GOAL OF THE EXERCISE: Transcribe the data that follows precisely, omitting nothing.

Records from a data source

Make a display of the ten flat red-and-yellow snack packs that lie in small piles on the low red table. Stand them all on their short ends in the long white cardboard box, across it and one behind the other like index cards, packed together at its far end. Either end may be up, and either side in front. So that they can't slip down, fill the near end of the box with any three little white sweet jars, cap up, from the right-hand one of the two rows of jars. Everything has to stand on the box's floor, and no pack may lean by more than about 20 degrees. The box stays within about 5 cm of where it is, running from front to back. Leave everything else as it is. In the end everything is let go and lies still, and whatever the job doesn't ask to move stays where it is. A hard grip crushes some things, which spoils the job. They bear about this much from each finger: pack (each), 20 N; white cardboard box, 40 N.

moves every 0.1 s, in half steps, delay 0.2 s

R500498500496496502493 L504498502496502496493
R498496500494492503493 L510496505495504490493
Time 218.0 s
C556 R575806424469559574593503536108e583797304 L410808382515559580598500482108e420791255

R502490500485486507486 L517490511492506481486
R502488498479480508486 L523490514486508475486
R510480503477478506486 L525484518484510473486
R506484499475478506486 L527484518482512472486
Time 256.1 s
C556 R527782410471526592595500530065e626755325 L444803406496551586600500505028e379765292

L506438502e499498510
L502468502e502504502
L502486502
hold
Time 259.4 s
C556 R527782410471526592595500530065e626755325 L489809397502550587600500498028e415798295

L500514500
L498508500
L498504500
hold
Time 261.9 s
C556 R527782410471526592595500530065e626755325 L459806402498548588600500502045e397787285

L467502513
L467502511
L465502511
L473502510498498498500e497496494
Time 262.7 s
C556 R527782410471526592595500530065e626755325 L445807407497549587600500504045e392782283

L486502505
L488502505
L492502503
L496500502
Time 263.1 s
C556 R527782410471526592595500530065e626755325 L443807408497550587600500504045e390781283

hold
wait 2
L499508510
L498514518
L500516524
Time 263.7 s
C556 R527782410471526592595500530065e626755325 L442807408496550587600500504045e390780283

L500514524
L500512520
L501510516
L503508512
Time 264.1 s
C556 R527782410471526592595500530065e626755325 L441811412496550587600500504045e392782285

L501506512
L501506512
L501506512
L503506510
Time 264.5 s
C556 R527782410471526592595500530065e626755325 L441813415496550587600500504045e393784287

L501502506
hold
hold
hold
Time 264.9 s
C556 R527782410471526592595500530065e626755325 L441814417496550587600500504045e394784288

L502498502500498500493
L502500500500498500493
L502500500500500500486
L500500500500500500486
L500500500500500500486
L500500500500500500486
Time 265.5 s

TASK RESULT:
Make a display of the ten flat red-and-yellow snack packs that lie in small piles on the low red table. Stand them all on their short ends in the long white cardboard box, across it and one behind the other like index cards, packed together at its far end. Either end may be up, and either side in front. So that they can't slip down, fill the near end of the box with any three little white sweet jars, cap up, from the right-hand one of the two rows of jars. Everything has to stand on the box's floor, and no pack may lean by more than about 20 degrees. The box stays within about 5 cm of where it is, running from front to back. Leave everything else as it is. In the end everything is let go and lies still, and whatever the job doesn't ask to move stays where it is. A hard grip crushes some things, which spoils the job. They bear about this much from each finger: pack (each), 20 N; white cardboard box, 40 N.

moves every 0.1 s, in half steps, delay 0.2 s

R500498500496496502493 L504498502496502496493
R498496500494492503493 L510496505495504490493
Time 218.0 s
C556 R575806424469559574593503536108e583797304 L410808382515559580598500482108e420791255

R502490500485486507486 L517490511492506481486
R502488498479480508486 L523490514486508475486
R510480503477478506486 L525484518484510473486
R506484499475478506486 L527484518482512472486
Time 256.1 s
C556 R527782410471526592595500530065e626755325 L444803406496551586600500505028e379765292

L506438502e499498510
L502468502e502504502
L502486502
hold
Time 259.4 s
C556 R527782410471526592595500530065e626755325 L489809397502550587600500498028e415798295

L500514500
L498508500
L498504500
hold
Time 261.9 s
C556 R527782410471526592595500530065e626755325 L459806402498548588600500502045e397787285

L467502513
L467502511
L465502511
L473502510498498498500e497496494
Time 262.7 s
C556 R527782410471526592595500530065e626755325 L445807407497549587600500504045e392782283

L486502505
L488502505
L492502503
L496500502
Time 263.1 s
C556 R527782410471526592595500530065e626755325 L443807408497550587600500504045e390781283

hold
wait 2
L499508510
L498514518
L500516524
Time 263.7 s
C556 R527782410471526592595500530065e626755325 L442807408496550587600500504045e390780283

L500514524
L500512520
L501510516
L503508512
Time 264.1 s
C556 R527782410471526592595500530065e626755325 L441811412496550587600500504045e392782285

L501506512
L501506512
L501506512
L503506510
Time 264.5 s
C556 R527782410471526592595500530065e626755325 L441813415496550587600500504045e393784287

L501502506
hold
hold
hold
Time 264.9 s
C556 R527782410471526592595500530065e626755325 L441814417496550587600500504045e394784288

L502498502500498500493
L502500500500498500493
L502500500500500500486
L500500500500500500486
L500500500500500500486
L500500500500500500486
Time 265.5 s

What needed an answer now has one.